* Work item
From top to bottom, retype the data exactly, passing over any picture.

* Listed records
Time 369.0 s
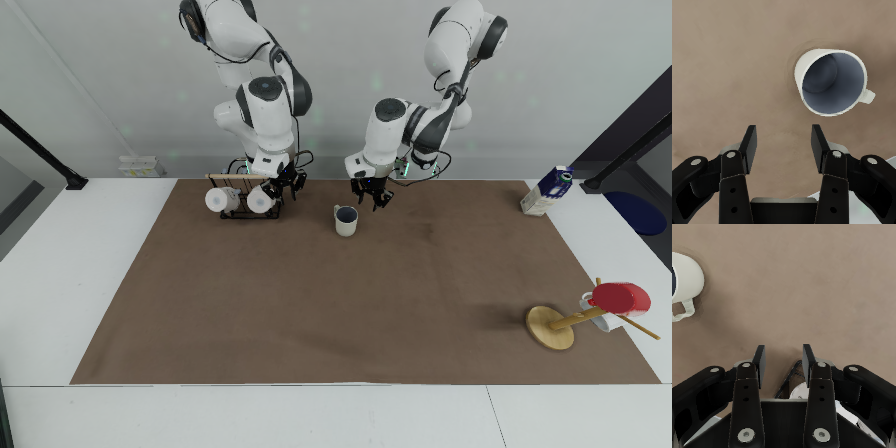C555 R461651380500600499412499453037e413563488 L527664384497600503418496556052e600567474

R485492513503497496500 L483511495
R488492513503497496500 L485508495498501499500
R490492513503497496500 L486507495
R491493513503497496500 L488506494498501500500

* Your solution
Time 369.0 s
C555 R461651380500600499412499453037e413563488 L527664384497600503418496556052e600567474

R485492513503497496500 L483511495
R488492513503497496500 L485508495498501499500
R490492513503497496500 L486507495
R491493513503497496500 L488506494498501500500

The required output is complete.